LAWS(KER)-1965-9-18

NIBISA UMMA Vs. CHERIAN KOSHY

Decided On September 17, 1965
NIBISA UMMA Appellant
V/S
CHERIAN KOSHY Respondents

JUDGEMENT

(1.) This Second Appeal arises out of a proceeding initiated by the appellant under S.22 of Act 31 of 1958 for setting aside a court sale of properties held on the 18th Mithunam 1112, and confirmed on the 11th Mithunam, 1119. The properties were purchased by the decree holder. After he died, his legal representatives assigned their interest in the properties to the respondent in the year 1120. The appellant, who was one of the judgment debtors, made the application under S.22, in the year 1134 (1959 A.D.) and though she succeeded in the first court, she lost in appeal before the Subordinate Judge, who dismissed her application under the 3rd proviso to sub-s.(1) of S.22, which reads:

(2.) But learned counsel for the appellant has, by C. M. P. 5917 of 1961 sought permission to raise an additional ground in this appeal that the proviso extracted above, is violative of Art.14 of the Constitution. I am inclined to grant the prayer to raise the ground, and allow the petition. But I am satisfied after hearing counsel, that there is no substance in the contention. The contention was, that the classification introduced by the proviso has no rational relationship to the object of the enactment and is bad as discriminatory. That object is to provide for the relief of indebted agriculturists, in the manner and to the extent provided by it. S.22 is one of the provisions in relief of indebtedness and enables an agricultural judgment debtor to set aside a court sale of immovable property held in execution of a decree against him, subject to certain limits.
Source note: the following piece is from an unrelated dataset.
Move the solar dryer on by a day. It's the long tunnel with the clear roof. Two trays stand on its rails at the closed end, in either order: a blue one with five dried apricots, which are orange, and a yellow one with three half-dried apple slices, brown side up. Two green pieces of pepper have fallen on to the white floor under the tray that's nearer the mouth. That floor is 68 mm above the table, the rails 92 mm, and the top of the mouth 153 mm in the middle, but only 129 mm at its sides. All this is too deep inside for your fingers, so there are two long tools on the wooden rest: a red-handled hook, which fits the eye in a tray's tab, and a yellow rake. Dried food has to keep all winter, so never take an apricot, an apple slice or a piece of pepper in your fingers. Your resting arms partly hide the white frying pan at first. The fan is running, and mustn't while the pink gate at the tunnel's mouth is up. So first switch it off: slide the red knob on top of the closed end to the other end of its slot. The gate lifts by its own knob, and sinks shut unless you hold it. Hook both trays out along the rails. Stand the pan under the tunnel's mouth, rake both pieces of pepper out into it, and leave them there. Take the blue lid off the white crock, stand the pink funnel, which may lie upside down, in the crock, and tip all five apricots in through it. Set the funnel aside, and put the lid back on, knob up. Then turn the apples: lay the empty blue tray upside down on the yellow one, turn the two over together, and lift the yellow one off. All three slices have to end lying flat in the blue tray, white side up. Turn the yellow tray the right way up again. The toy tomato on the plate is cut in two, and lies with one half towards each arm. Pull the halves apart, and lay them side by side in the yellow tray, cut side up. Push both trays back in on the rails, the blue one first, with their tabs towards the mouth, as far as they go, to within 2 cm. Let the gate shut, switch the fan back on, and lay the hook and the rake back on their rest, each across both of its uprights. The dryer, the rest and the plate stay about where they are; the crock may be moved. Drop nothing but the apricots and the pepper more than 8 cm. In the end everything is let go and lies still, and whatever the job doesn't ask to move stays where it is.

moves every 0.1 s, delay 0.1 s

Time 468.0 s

These limits areas prescribed by sub-s.(1) of S.22, including the provisos to it. The limit imposed by the proviso, is that while granting relief to an agricultural judgment debtor, the right of a bona fide alienee who has derived his right before the 20th November 1957 at least, may be protected. There is no compelling reason why an agricultural judgment debtor should be benefitted at the expense of or be preferred to a bona fide alienee of the category mentioned. It may be, that in the case of some of them they might have paid much more for the transfer to them, than what their transferor had paid at the court sale. The classification has also a rational relationship to the object sought to be achieved by Act 31 of 1958, for, while agricultural judgment debtors should be granted relief, such relief should not injure bona fide alienees of a certain category at least. It was only such relief, that was intended to be granted; this is not discrimination.

(3.) Learned counsel for the respondent appeared to me to be right in his submission, that if the proviso were to be struck down, the appellant could not claim any relief under S.22, because, as stated, the relief intended to be granted under S.22 was conditioned by the proviso. I accept the argument that the proviso is an inseparable part of S.22.